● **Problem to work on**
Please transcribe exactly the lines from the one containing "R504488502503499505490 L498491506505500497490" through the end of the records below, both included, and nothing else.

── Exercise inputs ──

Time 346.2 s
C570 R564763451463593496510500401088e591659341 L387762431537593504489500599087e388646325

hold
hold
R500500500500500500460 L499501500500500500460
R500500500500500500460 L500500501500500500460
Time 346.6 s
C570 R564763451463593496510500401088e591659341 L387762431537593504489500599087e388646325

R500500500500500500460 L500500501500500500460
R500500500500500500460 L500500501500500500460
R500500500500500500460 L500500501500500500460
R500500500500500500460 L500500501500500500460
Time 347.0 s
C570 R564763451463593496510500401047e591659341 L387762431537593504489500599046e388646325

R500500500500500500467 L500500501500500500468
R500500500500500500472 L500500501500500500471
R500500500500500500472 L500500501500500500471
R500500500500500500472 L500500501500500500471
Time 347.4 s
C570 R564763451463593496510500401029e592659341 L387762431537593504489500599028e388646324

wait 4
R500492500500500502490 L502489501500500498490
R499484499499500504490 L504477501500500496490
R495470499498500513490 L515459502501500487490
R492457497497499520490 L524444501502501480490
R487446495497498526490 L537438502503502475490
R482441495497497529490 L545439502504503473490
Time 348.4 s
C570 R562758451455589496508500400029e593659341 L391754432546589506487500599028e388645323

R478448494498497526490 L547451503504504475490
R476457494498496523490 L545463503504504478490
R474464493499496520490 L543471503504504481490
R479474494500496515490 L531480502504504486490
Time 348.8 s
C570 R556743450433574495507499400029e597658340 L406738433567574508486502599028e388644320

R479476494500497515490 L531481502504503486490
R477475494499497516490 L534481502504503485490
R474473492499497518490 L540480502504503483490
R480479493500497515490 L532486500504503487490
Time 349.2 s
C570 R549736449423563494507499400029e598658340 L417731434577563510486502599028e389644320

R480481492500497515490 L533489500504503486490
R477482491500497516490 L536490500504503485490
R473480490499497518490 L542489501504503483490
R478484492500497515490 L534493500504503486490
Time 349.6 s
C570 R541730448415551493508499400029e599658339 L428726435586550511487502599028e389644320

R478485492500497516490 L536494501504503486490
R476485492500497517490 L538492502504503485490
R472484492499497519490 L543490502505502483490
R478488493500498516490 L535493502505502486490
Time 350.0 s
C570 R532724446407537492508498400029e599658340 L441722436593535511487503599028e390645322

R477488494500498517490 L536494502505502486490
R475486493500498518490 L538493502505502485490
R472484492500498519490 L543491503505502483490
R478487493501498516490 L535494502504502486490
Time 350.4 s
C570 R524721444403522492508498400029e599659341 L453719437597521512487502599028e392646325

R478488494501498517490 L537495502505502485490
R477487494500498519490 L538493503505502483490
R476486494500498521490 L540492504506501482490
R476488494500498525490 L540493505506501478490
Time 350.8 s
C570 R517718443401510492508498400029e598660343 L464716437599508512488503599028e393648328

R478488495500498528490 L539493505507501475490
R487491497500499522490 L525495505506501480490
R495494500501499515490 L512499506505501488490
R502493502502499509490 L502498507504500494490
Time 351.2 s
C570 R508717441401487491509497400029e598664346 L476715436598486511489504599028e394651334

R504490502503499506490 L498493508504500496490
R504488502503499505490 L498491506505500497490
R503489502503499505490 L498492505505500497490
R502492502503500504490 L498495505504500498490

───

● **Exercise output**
R504488502503499505490 L498491506505500497490
R503489502503499505490 L498492505505500497490
R502492502503500504490 L498495505504500498490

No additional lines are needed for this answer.